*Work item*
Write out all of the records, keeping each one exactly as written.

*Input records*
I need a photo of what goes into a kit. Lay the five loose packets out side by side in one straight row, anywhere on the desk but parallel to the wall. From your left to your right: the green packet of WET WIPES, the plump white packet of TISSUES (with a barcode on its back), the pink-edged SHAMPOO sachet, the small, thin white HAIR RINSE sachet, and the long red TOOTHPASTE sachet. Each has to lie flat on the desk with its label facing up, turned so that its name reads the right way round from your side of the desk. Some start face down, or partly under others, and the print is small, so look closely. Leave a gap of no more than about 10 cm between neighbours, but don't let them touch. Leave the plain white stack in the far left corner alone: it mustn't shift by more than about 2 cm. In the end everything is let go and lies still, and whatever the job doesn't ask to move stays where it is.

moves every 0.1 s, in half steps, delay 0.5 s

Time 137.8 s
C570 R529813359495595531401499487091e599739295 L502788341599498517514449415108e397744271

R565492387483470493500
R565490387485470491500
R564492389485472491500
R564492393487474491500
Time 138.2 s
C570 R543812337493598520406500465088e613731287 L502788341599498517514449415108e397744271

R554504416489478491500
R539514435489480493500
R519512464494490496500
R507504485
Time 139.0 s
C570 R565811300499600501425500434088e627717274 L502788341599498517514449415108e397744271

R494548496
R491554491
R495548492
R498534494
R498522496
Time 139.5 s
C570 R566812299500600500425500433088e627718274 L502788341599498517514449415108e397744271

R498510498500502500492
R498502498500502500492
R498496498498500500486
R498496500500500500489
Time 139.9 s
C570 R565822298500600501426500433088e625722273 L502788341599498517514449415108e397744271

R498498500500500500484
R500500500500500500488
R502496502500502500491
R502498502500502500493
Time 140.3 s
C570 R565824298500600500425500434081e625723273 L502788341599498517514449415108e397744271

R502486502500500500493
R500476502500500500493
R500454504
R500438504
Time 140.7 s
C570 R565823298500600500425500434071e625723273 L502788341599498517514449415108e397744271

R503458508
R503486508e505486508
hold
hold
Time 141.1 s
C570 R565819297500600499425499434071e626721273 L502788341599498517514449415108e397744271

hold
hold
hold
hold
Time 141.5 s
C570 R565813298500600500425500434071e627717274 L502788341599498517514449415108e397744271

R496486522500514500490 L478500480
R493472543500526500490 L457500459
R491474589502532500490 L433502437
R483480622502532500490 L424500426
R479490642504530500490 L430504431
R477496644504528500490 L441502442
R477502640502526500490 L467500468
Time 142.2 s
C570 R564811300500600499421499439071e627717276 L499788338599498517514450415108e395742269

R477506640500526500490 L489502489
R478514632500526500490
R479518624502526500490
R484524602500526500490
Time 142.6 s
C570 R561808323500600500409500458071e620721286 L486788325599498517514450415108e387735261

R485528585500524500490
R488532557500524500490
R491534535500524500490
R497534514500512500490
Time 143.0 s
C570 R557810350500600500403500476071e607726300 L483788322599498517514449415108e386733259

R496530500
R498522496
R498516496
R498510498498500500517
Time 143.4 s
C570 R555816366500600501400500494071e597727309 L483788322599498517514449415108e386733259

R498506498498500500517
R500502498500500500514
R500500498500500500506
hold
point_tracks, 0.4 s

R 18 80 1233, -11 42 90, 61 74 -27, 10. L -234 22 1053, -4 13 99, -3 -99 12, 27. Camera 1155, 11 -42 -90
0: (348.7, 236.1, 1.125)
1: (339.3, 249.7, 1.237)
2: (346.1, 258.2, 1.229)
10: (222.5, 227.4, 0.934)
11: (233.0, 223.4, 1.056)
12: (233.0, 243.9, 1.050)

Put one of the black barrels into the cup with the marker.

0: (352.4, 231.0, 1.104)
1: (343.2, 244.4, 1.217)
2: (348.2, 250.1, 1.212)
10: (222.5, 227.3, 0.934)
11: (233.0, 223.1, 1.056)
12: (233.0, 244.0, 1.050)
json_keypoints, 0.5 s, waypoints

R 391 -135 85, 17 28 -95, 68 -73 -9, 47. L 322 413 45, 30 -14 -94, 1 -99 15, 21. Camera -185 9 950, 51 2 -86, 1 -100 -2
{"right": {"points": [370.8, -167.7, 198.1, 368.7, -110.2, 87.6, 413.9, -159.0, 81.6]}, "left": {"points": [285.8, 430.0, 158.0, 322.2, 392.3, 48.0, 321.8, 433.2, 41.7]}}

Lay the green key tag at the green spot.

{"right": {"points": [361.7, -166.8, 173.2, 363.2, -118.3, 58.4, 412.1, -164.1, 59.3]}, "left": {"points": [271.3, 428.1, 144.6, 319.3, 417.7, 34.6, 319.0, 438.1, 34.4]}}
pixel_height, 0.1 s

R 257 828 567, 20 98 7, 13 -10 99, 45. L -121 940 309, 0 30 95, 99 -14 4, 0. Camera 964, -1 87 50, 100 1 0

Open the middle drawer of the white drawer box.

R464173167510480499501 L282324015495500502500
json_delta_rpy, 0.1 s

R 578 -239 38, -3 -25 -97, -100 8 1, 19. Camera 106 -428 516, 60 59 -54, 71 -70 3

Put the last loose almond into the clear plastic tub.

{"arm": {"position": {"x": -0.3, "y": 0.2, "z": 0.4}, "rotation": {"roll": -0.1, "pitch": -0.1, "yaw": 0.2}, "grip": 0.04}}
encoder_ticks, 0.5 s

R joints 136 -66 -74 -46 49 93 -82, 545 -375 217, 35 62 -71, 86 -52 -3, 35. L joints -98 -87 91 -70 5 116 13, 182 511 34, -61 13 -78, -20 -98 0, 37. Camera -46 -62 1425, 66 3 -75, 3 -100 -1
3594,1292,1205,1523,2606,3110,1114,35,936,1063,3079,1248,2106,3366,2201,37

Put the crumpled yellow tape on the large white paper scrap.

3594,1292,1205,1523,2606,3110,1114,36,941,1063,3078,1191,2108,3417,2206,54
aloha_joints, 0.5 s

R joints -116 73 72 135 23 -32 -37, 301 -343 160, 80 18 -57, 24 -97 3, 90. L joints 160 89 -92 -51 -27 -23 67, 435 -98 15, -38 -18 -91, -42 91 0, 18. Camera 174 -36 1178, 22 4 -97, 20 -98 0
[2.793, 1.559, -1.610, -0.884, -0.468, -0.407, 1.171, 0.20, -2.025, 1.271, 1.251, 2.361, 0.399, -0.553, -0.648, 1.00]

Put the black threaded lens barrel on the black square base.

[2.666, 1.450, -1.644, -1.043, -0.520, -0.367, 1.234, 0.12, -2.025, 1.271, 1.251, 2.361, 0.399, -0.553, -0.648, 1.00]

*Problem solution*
I need a photo of what goes into a kit. Lay the five loose packets out side by side in one straight row, anywhere on the desk but parallel to the wall. From your left to your right: the green packet of WET WIPES, the plump white packet of TISSUES (with a barcode on its back), the pink-edged SHAMPOO sachet, the small, thin white HAIR RINSE sachet, and the long red TOOTHPASTE sachet. Each has to lie flat on the desk with its label facing up, turned so that its name reads the right way round from your side of the desk. Some start face down, or partly under others, and the print is small, so look closely. Leave a gap of no more than about 10 cm between neighbours, but don't let them touch. Leave the plain white stack in the far left corner alone: it mustn't shift by more than about 2 cm. In the end everything is let go and lies still, and whatever the job doesn't ask to move stays where it is.

moves every 0.1 s, in half steps, delay 0.5 s

Time 137.8 s
C570 R529813359495595531401499487091e599739295 L502788341599498517514449415108e397744271

R565492387483470493500
R565490387485470491500
R564492389485472491500
R564492393487474491500
Time 138.2 s
C570 R543812337493598520406500465088e613731287 L502788341599498517514449415108e397744271

R554504416489478491500
R539514435489480493500
R519512464494490496500
R507504485
Time 139.0 s
C570 R565811300499600501425500434088e627717274 L502788341599498517514449415108e397744271

R494548496
R491554491
R495548492
R498534494
R498522496
Time 139.5 s
C570 R566812299500600500425500433088e627718274 L502788341599498517514449415108e397744271

R498510498500502500492
R498502498500502500492
R498496498498500500486
R498496500500500500489
Time 139.9 s
C570 R565822298500600501426500433088e625722273 L502788341599498517514449415108e397744271

R498498500500500500484
R500500500500500500488
R502496502500502500491
R502498502500502500493
Time 140.3 s
C570 R565824298500600500425500434081e625723273 L502788341599498517514449415108e397744271

R502486502500500500493
R500476502500500500493
R500454504
R500438504
Time 140.7 s
C570 R565823298500600500425500434071e625723273 L502788341599498517514449415108e397744271

R503458508
R503486508e505486508
hold
hold
Time 141.1 s
C570 R565819297500600499425499434071e626721273 L502788341599498517514449415108e397744271

hold
hold
hold
hold
Time 141.5 s
C570 R565813298500600500425500434071e627717274 L502788341599498517514449415108e397744271

R496486522500514500490 L478500480
R493472543500526500490 L457500459
R491474589502532500490 L433502437
R483480622502532500490 L424500426
R479490642504530500490 L430504431
R477496644504528500490 L441502442
R477502640502526500490 L467500468
Time 142.2 s
C570 R564811300500600499421499439071e627717276 L499788338599498517514450415108e395742269

R477506640500526500490 L489502489
R478514632500526500490
R479518624502526500490
R484524602500526500490
Time 142.6 s
C570 R561808323500600500409500458071e620721286 L486788325599498517514450415108e387735261

R485528585500524500490
R488532557500524500490
R491534535500524500490
R497534514500512500490
Time 143.0 s
C570 R557810350500600500403500476071e607726300 L483788322599498517514449415108e386733259

R496530500
R498522496
R498516496
R498510498498500500517
Time 143.4 s
C570 R555816366500600501400500494071e597727309 L483788322599498517514449415108e386733259

R498506498498500500517
R500502498500500500514
R500500498500500500506
hold
point_tracks, 0.4 s

R 18 80 1233, -11 42 90, 61 74 -27, 10. L -234 22 1053, -4 13 99, -3 -99 12, 27. Camera 1155, 11 -42 -90
0: (348.7, 236.1, 1.125)
1: (339.3, 249.7, 1.237)
2: (346.1, 258.2, 1.229)
10: (222.5, 227.4, 0.934)
11: (233.0, 223.4, 1.056)
12: (233.0, 243.9, 1.050)

Put one of the black barrels into the cup with the marker.

0: (352.4, 231.0, 1.104)
1: (343.2, 244.4, 1.217)
2: (348.2, 250.1, 1.212)
10: (222.5, 227.3, 0.934)
11: (233.0, 223.1, 1.056)
12: (233.0, 244.0, 1.050)
json_keypoints, 0.5 s, waypoints

R 391 -135 85, 17 28 -95, 68 -73 -9, 47. L 322 413 45, 30 -14 -94, 1 -99 15, 21. Camera -185 9 950, 51 2 -86, 1 -100 -2
{"right": {"points": [370.8, -167.7, 198.1, 368.7, -110.2, 87.6, 413.9, -159.0, 81.6]}, "left": {"points": [285.8, 430.0, 158.0, 322.2, 392.3, 48.0, 321.8, 433.2, 41.7]}}

Lay the green key tag at the green spot.

{"right": {"points": [361.7, -166.8, 173.2, 363.2, -118.3, 58.4, 412.1, -164.1, 59.3]}, "left": {"points": [271.3, 428.1, 144.6, 319.3, 417.7, 34.6, 319.0, 438.1, 34.4]}}
pixel_height, 0.1 s

R 257 828 567, 20 98 7, 13 -10 99, 45. L -121 940 309, 0 30 95, 99 -14 4, 0. Camera 964, -1 87 50, 100 1 0

Open the middle drawer of the white drawer box.

R464173167510480499501 L282324015495500502500
json_delta_rpy, 0.1 s

R 578 -239 38, -3 -25 -97, -100 8 1, 19. Camera 106 -428 516, 60 59 -54, 71 -70 3

Put the last loose almond into the clear plastic tub.

{"arm": {"position": {"x": -0.3, "y": 0.2, "z": 0.4}, "rotation": {"roll": -0.1, "pitch": -0.1, "yaw": 0.2}, "grip": 0.04}}
encoder_ticks, 0.5 s

R joints 136 -66 -74 -46 49 93 -82, 545 -375 217, 35 62 -71, 86 -52 -3, 35. L joints -98 -87 91 -70 5 116 13, 182 511 34, -61 13 -78, -20 -98 0, 37. Camera -46 -62 1425, 66 3 -75, 3 -100 -1
3594,1292,1205,1523,2606,3110,1114,35,936,1063,3079,1248,2106,3366,2201,37

Put the crumpled yellow tape on the large white paper scrap.

3594,1292,1205,1523,2606,3110,1114,36,941,1063,3078,1191,2108,3417,2206,54
aloha_joints, 0.5 s

R joints -116 73 72 135 23 -32 -37, 301 -343 160, 80 18 -57, 24 -97 3, 90. L joints 160 89 -92 -51 -27 -23 67, 435 -98 15, -38 -18 -91, -42 91 0, 18. Camera 174 -36 1178, 22 4 -97, 20 -98 0
[2.793, 1.559, -1.610, -0.884, -0.468, -0.407, 1.171, 0.20, -2.025, 1.271, 1.251, 2.361, 0.399, -0.553, -0.648, 1.00]

Put the black threaded lens barrel on the black square base.

[2.666, 1.450, -1.644, -1.043, -0.520, -0.367, 1.234, 0.12, -2.025, 1.271, 1.251, 2.361, 0.399, -0.553, -0.648, 1.00]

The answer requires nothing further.